FREEZING as forecast, Saturday proved surprisingly, almost sensationally, sunny. We walked down to Dunstanburgh Castle Golf Club - open to non-members both for golf and food - through the dunes, past some better-days beach huts and to the Ship Inn at Low Newton By-the-Sea.

The whitewashed village is tiny, visitors' parking 200 yards up the hill, little rows like Coastguards' Cottages and Boatman's Place. The cosy, coal fired, hugely convivial pub is half-hidden in the corner of a little square.

Sunken rocks nearby have been exposed for the first time in 40 years, old lovers discovering their initials still indelibly intertwined.

The pub's in both Good Beer and Good Pub guides - "rather special" says the GPG - and as Low Newton is also the name of one of Durham's penal institutions, they should not be confused. Unless the prison service really has gone soft, this is altogether more congenial.

Real ales included a delicious Bede's Gold from the Durham Brewery, a simple lunchtime menu embraced a wonderfully flavoured spicy parsnip and apple soup, stotties like "hand picked crab", Craster kippers with brown bread and butter (£4.50) and, perhaps inevitably, ciabatta, the stotties of the age.

The food was perfect, the conversation revolving around the old problem of how much locals really want this part of the coast - "the Secret Kingdom" the tourist board calls it - to be discovered. A no-less intense debate may revolve around the wisdom of selling kippers, even four miles from Craster.

Though many love them, they don't half pen and ink. For the nasally sensitive, it is the kippery slope.

FROM the Ship, we retraced our steps to the golf club and then southwards along the white sands, past the remains of the 650-year-old-castle - now run by the National Trust - and for a slowish quick one at the Jolly Fisherman in Craster. There can be few finer coastal walks.

The boards still proclaim it to be a Vaux pub, but it sells Black Sheep, the fire was the most handsome encountered this side of Dorman Long's blast furnace. The crab soup's been recommended before. We were back at the hotel in time for the football results.

THOUGH dinner remained inclusive of the weekend rate, we headed instead to Pinnacle's fish and chip place in Seahouses, the night as cold as an Icelandic trawlerman.

In the window, an enlarged cutting from The Independent loftily extolled the place's virtues. "Fish and chips for less than £1.50," it said. Not a recent testimonial, then.

We sat alone in the caf, waiting for Spring. Haddock and chips, tea bread and butter was £5. Pretty good, but as an Independent observer may never have supposed, not yet at the zenith.

SUNDAY morning dawned colder yet, snow falling with the Frosties. "Horrible," said a chap in the paper shop, rolling middle consonants retrieved from somewhere near his lower abdomen. No matter how treacherous outside, he'd never fall flat on his r's.
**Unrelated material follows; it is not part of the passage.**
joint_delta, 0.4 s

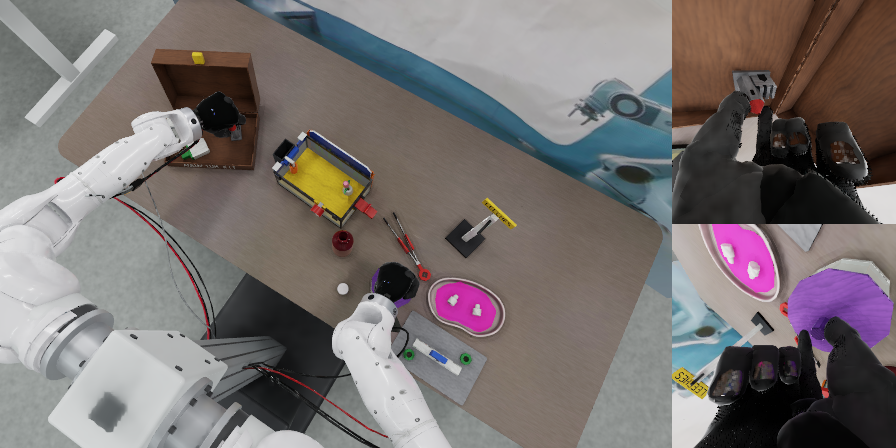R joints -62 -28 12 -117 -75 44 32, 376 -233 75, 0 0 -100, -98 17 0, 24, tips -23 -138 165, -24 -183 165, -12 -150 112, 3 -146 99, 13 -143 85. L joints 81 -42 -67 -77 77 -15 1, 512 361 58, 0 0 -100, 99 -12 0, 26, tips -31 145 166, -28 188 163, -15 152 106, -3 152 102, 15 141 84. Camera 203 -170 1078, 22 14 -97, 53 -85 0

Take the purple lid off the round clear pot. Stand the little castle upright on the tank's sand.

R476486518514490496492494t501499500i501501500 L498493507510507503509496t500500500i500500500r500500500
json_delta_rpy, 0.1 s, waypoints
Bill and breakfast, we were off to church on Holy Island - more of that next Saturday - and thereafter to Sunday lunch. St Mary's proved a great deal fuller than either pub, a baby's head wetting in the Crown and Anchor the day previously apparently having left everyone still drying out.

Out of season, neither place offered a proper Sunday lunch menu, nor indeed anything which couldn't have been fished from the freezer.

The Ship had a facsimile copy of the ten course dinner menu on the last night of The Titanic - oysters for first course, beef, lamb or duck for fifth, punch romain seventh, Waldorf pudding tenth - but nothing as remotely interesting to flesh out its own winter's tale.

The Boss started with jalapenos, we with broth. The fish and chips were limp and lifeless, the "keema curry" curious, the ethos spiritual but the food distinctly secular - pretty raw material.

Just four others had gathered, gloomily smoking around the fire, a Ship of an entirely different jib from its namesake at Low Newton. To help pass the time, the landlord swept snow from out the front.

There was still change from the Whitton windfall, but across the causeway we blew a tyre and punctured the purple patch. The friendly AA man said it was irreparable, a replacement about £100. It would take what remained of Harry's money but couldn't spoil a lovely weekend. Where there's a will, there's a way.

...so finally, the bairns wondered if we knew the difference between a thief and a church bell.

One steals from the people, the other peals from the steeple.